Сложила письмо треугольником и задумалась. «Зачем так? Надо бы потеплее. Впрочем, если любит, обрадуется и такому ответу». Она улыбнулась и быстро написала адрес. Потом встала, подошла к окну и отдернула занавеску.

Улица была залита мутновато-серебряным светом луны. От деревьев падали длинные тени.

Осторожно, стараясь не разбудить мать, Ольга оделась и тихонько выскользнула на улицу. Миновав сады, она вышла на берег Оки. Перед нею с шумом проносилось огромное поле битого льда. Казалось, вся равнина, до самого горизонта, плыла слева направо. Неподвижной оставалась только смутно белевшая вдали колокольня. Льдины неслись плашмя, стоя, шурша и грохоча. Они то искрились желтоватыми бликами луны, то становились прозрачно-голубыми, то темнели и пропадали в черных проемах воды. Ольга смотрела на Оку, на ее широко разлившиеся воды, на могучий ледоход, и на сердце у нее было радостно, светло.

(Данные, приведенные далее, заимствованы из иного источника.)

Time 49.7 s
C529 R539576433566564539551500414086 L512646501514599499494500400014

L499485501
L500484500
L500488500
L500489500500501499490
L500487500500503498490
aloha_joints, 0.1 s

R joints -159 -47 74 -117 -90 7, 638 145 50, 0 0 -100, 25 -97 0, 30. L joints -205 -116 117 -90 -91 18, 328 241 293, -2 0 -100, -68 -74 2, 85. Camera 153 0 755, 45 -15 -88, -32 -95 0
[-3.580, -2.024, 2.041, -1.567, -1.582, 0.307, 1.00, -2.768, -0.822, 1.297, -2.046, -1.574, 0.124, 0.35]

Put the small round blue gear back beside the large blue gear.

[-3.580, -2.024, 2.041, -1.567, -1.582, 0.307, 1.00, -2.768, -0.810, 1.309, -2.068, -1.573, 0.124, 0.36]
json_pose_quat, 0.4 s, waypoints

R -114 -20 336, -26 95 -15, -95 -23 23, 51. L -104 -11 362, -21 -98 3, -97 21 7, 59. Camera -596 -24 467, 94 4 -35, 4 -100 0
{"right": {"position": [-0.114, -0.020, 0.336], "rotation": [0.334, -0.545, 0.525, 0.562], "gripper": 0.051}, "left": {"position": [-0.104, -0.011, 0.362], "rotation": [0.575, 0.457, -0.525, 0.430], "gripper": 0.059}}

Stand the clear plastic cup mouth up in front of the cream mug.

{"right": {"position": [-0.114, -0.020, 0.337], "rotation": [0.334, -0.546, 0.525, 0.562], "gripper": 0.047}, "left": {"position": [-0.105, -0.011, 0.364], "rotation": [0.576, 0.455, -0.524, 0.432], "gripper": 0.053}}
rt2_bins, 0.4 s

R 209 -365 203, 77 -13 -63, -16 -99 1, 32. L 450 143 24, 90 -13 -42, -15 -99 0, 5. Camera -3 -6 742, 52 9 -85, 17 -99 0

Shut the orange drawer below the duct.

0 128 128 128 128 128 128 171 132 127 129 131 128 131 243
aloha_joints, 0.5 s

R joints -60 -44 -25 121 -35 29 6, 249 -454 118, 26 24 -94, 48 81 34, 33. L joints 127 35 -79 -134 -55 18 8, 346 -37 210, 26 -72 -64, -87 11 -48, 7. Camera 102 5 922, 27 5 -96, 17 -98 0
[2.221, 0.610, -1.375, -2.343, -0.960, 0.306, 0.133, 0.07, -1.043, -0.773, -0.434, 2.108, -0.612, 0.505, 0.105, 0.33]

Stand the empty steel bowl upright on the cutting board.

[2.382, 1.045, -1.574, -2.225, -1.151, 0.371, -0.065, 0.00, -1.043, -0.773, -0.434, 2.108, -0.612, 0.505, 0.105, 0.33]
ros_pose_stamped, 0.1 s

«Как хорошо! — подумала с волнением девушка. — Неужели я люблю Бориса? Нет, не люблю. А если не люблю, то почему так часто думаю о нем?»

Она прошла дальше и остановилась над самым обрывом. У ног ее извивалась, бурлила, шуршала и шипела черпая вода. Вдруг поднялась волна, огромным валом прыгнула на берег и тут же, шумя и сверкая льдинками и пеной, отпрянула. Ольга испугалась, отбежала назад. Ей показалось, что волна насмешливо, злым оком заглянула ей в сердце, крикнула: «Берегись! Не верь тому, что ты молода и свободна! Любовь — рабство!» Ольга прислонилась спиной к толстой березе, полузакрыв глаза, стараясь не думать ни о свободе, ни о счастье в будущем. Ей хотелось слушать только торжественную музыку пробужденной природы, и в душе ее тоже пробуждалось что-то новое, влекущее, опьяняющее. «Да, Борис нравится мне. Кажется, и я немножко люблю его…»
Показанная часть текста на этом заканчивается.